Mansfield Fox

Law student. Yankees fan. Massive fraggle. Just living the American dream.

Tuesday, March 22, 2005

Trying to Make Out a Colorable Legal Claim

Since I wrote the previous post, I've been wracking my brains (on and off; I've been in class) trying to devise a colorable legal claim that gets to the heart of the Schindler's argument - that Terri has been incorrectly diagnosed as PVS - without just saying, "The trial court was wrong; review the facts de novo."
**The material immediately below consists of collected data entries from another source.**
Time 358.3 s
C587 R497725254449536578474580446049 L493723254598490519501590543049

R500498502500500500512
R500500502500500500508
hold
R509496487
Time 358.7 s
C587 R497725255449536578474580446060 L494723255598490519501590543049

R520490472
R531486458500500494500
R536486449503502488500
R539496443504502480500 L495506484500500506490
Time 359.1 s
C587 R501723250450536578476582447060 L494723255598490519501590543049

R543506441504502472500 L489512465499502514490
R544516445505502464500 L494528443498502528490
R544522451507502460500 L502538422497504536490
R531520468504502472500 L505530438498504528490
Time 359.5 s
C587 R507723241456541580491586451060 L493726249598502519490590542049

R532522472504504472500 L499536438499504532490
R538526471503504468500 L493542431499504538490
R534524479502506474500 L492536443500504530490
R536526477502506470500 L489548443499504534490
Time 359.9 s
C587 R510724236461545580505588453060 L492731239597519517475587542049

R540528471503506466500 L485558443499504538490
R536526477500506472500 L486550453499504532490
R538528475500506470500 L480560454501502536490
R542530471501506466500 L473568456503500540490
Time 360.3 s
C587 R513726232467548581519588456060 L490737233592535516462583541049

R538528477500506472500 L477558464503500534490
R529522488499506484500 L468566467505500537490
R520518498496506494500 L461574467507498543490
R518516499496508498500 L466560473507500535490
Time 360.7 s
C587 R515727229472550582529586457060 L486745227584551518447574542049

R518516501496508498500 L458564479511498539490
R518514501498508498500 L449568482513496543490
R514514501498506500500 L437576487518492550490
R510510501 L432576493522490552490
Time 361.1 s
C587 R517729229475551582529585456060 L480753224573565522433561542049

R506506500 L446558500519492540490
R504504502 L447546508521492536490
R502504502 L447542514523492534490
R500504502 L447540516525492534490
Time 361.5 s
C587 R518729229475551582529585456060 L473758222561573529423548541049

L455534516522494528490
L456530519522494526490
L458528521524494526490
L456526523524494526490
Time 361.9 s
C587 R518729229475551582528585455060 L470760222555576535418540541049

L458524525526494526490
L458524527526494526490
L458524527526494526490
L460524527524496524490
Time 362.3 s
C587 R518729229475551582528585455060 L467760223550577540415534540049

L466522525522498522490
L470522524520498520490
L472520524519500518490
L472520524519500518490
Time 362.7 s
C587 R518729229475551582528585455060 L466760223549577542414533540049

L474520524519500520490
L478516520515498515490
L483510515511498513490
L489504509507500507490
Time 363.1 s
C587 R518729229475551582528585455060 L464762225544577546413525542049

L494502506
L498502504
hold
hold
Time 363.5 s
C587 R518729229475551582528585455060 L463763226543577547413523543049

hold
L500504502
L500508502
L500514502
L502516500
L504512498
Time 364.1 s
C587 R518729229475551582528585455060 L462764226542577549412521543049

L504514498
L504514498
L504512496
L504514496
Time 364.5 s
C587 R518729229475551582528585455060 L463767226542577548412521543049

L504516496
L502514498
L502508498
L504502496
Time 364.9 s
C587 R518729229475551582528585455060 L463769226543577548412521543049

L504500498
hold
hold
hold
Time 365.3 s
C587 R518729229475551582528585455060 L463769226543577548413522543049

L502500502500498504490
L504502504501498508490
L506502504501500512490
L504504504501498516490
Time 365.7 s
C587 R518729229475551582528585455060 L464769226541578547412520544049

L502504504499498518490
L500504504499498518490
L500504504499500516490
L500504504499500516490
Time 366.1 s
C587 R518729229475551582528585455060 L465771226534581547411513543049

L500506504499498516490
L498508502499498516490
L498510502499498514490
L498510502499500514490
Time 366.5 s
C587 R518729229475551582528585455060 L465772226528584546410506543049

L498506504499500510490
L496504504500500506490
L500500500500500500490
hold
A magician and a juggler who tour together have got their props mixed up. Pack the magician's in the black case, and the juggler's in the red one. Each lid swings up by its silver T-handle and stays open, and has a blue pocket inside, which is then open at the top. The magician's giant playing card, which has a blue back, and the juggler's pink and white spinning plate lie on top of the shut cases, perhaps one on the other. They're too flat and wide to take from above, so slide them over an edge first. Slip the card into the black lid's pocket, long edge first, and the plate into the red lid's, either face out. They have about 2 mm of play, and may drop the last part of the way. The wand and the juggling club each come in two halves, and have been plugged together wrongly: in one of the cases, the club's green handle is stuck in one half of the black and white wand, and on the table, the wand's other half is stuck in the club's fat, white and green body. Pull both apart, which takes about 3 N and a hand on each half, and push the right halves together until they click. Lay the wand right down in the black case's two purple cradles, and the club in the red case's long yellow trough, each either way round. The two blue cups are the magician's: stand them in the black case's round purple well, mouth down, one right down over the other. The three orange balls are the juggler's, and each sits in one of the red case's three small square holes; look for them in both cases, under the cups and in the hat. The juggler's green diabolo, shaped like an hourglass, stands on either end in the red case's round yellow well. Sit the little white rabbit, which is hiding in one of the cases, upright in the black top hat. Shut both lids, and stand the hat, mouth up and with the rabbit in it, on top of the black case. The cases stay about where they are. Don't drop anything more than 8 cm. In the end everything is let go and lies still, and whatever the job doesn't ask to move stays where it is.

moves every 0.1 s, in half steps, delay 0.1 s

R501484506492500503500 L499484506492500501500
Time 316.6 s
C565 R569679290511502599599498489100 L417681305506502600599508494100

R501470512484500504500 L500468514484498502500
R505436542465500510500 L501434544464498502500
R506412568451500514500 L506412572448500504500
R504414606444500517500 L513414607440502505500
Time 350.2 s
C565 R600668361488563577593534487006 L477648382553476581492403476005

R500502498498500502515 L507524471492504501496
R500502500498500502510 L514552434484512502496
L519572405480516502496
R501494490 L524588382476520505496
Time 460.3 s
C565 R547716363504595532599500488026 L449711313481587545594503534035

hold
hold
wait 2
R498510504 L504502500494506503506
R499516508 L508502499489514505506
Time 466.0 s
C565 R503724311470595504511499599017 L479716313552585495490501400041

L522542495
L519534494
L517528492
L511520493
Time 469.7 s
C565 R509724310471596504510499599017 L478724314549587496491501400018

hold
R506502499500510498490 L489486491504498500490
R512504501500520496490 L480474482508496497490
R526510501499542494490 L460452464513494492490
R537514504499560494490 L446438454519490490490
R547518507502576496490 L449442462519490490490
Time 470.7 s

The best I can come up with (and I actually think it's a decent claim) is that, in cases where the the state is going to order that someone be killed*, and where the decision to kill that person hinges, as a matter of law, on a determination of a medical fact (such as a finding of PVS), the due process clause of the Fourteenth Amendment requires that all reasonable efforts be made to make that the determination is correctly made. Which would mean that, for those said to be PVS, at the very least an MRI and a substantial period of observation by the diagnosing doctor would be required. In other words, the Constitution requires that, in civil proceedings in which a certain diagnosis may mean death, the court not be permitted to rely on for-hire medical experts who fly in, make a cursory examination, give a litigant the diagnosis they want, and then leave. The Constitution doesn't require heroic levels of medical examination, but given the gravity of the constitutional right in jeopardy and the risks of misdiagnosis (in one British study, 43% of PVS diagnoses were believed to be incorrect, with another 33% of those diagnosed with PVS recovering with therapy, which, again, Terri has not had [but I digress]) something more exacting than what Terri got - 45 minutes of observation and a view of an old CAT scan - is surely required.

* as, whatever you think of the case, Terri's present state and her pre-accident desires, has clearly happened here


I don't know whether this claim would ultimately prevail, but it's at least a colorable legal claim that might prevail, and would therefore obliged Judge Whittemore to issue the TRO ordering the tube's reinsertion.